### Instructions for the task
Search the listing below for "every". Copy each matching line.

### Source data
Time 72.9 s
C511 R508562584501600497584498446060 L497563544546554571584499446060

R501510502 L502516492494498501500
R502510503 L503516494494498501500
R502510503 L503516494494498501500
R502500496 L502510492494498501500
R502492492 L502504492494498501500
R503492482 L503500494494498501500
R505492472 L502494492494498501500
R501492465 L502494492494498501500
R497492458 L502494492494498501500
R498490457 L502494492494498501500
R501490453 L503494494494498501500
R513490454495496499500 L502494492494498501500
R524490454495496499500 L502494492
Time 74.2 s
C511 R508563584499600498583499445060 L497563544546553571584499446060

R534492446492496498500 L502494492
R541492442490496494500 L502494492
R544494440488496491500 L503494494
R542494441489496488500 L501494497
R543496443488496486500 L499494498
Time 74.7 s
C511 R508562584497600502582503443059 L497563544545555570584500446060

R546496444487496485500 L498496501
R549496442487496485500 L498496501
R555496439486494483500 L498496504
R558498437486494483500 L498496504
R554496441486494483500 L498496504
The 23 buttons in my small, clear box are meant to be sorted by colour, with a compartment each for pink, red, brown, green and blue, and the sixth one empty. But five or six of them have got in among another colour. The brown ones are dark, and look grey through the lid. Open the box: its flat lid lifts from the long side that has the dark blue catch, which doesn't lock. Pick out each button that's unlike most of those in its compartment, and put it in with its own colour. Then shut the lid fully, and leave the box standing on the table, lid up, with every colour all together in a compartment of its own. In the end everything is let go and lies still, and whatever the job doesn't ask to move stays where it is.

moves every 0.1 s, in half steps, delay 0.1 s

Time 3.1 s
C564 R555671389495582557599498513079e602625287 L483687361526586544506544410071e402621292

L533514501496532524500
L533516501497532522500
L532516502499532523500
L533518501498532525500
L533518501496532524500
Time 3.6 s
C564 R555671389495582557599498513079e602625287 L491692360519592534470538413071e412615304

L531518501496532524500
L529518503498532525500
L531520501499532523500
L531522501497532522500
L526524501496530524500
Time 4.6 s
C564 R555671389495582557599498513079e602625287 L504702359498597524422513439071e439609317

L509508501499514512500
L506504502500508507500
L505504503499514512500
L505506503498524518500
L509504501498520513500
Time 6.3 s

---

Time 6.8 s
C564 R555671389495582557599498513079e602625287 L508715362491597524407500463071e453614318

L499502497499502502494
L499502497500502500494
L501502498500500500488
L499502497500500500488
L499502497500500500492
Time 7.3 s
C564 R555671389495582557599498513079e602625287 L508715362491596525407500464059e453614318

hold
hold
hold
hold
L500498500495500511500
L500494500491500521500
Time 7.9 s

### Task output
The 23 buttons in my small, clear box are meant to be sorted by colour, with a compartment each for pink, red, brown, green and blue, and the sixth one empty. But five or six of them have got in among another colour. The brown ones are dark, and look grey through the lid. Open the box: its flat lid lifts from the long side that has the dark blue catch, which doesn't lock. Pick out each button that's unlike most of those in its compartment, and put it in with its own colour. Then shut the lid fully, and leave the box standing on the table, lid up, with every colour all together in a compartment of its own. In the end everything is let go and lies still, and whatever the job doesn't ask to move stays where it is.
moves every 0.1 s, in half steps, delay 0.1 s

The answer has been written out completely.